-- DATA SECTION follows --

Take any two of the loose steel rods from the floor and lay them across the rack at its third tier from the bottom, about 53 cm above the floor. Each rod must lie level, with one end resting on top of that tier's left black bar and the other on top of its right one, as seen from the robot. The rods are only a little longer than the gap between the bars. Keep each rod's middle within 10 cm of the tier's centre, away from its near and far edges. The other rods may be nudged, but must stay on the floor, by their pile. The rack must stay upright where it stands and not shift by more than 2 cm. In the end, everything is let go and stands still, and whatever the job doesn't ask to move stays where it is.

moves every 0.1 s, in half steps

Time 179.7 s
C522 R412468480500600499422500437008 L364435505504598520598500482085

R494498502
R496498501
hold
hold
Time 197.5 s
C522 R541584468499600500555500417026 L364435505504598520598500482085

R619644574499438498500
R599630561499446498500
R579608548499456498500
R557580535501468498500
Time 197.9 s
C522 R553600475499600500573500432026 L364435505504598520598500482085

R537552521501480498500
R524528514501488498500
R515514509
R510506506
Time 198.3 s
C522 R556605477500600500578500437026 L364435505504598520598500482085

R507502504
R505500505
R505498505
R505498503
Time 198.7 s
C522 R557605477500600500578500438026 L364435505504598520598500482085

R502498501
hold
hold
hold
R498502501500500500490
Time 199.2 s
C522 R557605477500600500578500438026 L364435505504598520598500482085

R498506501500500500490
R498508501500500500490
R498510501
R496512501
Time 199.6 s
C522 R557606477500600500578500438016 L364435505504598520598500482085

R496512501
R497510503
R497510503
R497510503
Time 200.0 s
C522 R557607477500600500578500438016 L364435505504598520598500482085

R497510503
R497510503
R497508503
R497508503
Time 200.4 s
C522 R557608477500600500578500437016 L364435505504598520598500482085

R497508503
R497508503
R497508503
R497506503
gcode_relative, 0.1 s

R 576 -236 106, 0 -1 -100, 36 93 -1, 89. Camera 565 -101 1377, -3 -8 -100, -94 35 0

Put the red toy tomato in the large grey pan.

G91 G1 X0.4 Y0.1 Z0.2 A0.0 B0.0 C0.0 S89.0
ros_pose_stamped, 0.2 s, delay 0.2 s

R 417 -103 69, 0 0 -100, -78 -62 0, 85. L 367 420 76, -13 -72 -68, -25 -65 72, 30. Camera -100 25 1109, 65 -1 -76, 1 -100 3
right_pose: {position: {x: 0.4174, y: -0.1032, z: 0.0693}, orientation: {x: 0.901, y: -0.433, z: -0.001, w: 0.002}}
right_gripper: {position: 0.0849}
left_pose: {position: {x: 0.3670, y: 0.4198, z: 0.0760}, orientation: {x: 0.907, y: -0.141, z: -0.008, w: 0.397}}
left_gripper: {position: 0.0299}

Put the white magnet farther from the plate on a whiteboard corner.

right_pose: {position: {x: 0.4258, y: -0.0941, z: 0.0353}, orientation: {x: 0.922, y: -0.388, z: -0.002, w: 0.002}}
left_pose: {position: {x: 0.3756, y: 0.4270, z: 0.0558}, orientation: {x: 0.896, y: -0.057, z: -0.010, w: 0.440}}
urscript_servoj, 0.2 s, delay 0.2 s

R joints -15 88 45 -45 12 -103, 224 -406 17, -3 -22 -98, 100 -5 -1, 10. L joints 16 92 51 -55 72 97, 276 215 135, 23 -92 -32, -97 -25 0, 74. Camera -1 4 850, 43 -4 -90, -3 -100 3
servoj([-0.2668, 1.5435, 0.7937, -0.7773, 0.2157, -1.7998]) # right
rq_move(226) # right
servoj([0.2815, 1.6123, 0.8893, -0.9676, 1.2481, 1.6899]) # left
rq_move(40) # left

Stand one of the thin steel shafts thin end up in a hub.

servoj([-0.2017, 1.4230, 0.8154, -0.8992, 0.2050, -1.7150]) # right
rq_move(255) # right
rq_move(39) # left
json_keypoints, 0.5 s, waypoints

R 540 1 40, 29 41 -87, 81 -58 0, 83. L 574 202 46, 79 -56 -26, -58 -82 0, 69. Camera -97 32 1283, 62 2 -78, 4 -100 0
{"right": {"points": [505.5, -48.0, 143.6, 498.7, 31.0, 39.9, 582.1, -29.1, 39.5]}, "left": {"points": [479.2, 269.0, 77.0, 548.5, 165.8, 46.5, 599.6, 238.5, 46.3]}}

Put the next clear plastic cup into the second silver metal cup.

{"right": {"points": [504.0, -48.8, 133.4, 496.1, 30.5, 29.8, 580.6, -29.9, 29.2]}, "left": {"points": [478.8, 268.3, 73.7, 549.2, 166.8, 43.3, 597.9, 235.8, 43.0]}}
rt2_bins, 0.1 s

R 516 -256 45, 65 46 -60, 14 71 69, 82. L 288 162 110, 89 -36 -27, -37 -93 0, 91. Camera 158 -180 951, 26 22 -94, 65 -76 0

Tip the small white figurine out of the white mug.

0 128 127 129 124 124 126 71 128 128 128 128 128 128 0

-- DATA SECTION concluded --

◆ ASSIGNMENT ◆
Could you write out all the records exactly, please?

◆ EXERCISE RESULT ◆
Take any two of the loose steel rods from the floor and lay them across the rack at its third tier from the bottom, about 53 cm above the floor. Each rod must lie level, with one end resting on top of that tier's left black bar and the other on top of its right one, as seen from the robot. The rods are only a little longer than the gap between the bars. Keep each rod's middle within 10 cm of the tier's centre, away from its near and far edges. The other rods may be nudged, but must stay on the floor, by their pile. The rack must stay upright where it stands and not shift by more than 2 cm. In the end, everything is let go and stands still, and whatever the job doesn't ask to move stays where it is.

moves every 0.1 s, in half steps

Time 179.7 s
C522 R412468480500600499422500437008 L364435505504598520598500482085

R494498502
R496498501
hold
hold
Time 197.5 s
C522 R541584468499600500555500417026 L364435505504598520598500482085

R619644574499438498500
R599630561499446498500
R579608548499456498500
R557580535501468498500
Time 197.9 s
C522 R553600475499600500573500432026 L364435505504598520598500482085

R537552521501480498500
R524528514501488498500
R515514509
R510506506
Time 198.3 s
C522 R556605477500600500578500437026 L364435505504598520598500482085

R507502504
R505500505
R505498505
R505498503
Time 198.7 s
C522 R557605477500600500578500438026 L364435505504598520598500482085

R502498501
hold
hold
hold
R498502501500500500490
Time 199.2 s
C522 R557605477500600500578500438026 L364435505504598520598500482085

R498506501500500500490
R498508501500500500490
R498510501
R496512501
Time 199.6 s
C522 R557606477500600500578500438016 L364435505504598520598500482085

R496512501
R497510503
R497510503
R497510503
Time 200.0 s
C522 R557607477500600500578500438016 L364435505504598520598500482085

R497510503
R497510503
R497508503
R497508503
Time 200.4 s
C522 R557608477500600500578500437016 L364435505504598520598500482085

R497508503
R497508503
R497508503
R497506503
gcode_relative, 0.1 s

R 576 -236 106, 0 -1 -100, 36 93 -1, 89. Camera 565 -101 1377, -3 -8 -100, -94 35 0

Put the red toy tomato in the large grey pan.

G91 G1 X0.4 Y0.1 Z0.2 A0.0 B0.0 C0.0 S89.0
ros_pose_stamped, 0.2 s, delay 0.2 s

R 417 -103 69, 0 0 -100, -78 -62 0, 85. L 367 420 76, -13 -72 -68, -25 -65 72, 30. Camera -100 25 1109, 65 -1 -76, 1 -100 3
right_pose: {position: {x: 0.4174, y: -0.1032, z: 0.0693}, orientation: {x: 0.901, y: -0.433, z: -0.001, w: 0.002}}
right_gripper: {position: 0.0849}
left_pose: {position: {x: 0.3670, y: 0.4198, z: 0.0760}, orientation: {x: 0.907, y: -0.141, z: -0.008, w: 0.397}}
left_gripper: {position: 0.0299}

Put the white magnet farther from the plate on a whiteboard corner.

right_pose: {position: {x: 0.4258, y: -0.0941, z: 0.0353}, orientation: {x: 0.922, y: -0.388, z: -0.002, w: 0.002}}
left_pose: {position: {x: 0.3756, y: 0.4270, z: 0.0558}, orientation: {x: 0.896, y: -0.057, z: -0.010, w: 0.440}}
urscript_servoj, 0.2 s, delay 0.2 s

R joints -15 88 45 -45 12 -103, 224 -406 17, -3 -22 -98, 100 -5 -1, 10. L joints 16 92 51 -55 72 97, 276 215 135, 23 -92 -32, -97 -25 0, 74. Camera -1 4 850, 43 -4 -90, -3 -100 3
servoj([-0.2668, 1.5435, 0.7937, -0.7773, 0.2157, -1.7998]) # right
rq_move(226) # right
servoj([0.2815, 1.6123, 0.8893, -0.9676, 1.2481, 1.6899]) # left
rq_move(40) # left

Stand one of the thin steel shafts thin end up in a hub.

servoj([-0.2017, 1.4230, 0.8154, -0.8992, 0.2050, -1.7150]) # right
rq_move(255) # right
rq_move(39) # left
json_keypoints, 0.5 s, waypoints

R 540 1 40, 29 41 -87, 81 -58 0, 83. L 574 202 46, 79 -56 -26, -58 -82 0, 69. Camera -97 32 1283, 62 2 -78, 4 -100 0
{"right": {"points": [505.5, -48.0, 143.6, 498.7, 31.0, 39.9, 582.1, -29.1, 39.5]}, "left": {"points": [479.2, 269.0, 77.0, 548.5, 165.8, 46.5, 599.6, 238.5, 46.3]}}

Put the next clear plastic cup into the second silver metal cup.

{"right": {"points": [504.0, -48.8, 133.4, 496.1, 30.5, 29.8, 580.6, -29.9, 29.2]}, "left": {"points": [478.8, 268.3, 73.7, 549.2, 166.8, 43.3, 597.9, 235.8, 43.0]}}
rt2_bins, 0.1 s

R 516 -256 45, 65 46 -60, 14 71 69, 82. L 288 162 110, 89 -36 -27, -37 -93 0, 91. Camera 158 -180 951, 26 22 -94, 65 -76 0

Tip the small white figurine out of the white mug.

0 128 127 129 124 124 126 71 128 128 128 128 128 128 0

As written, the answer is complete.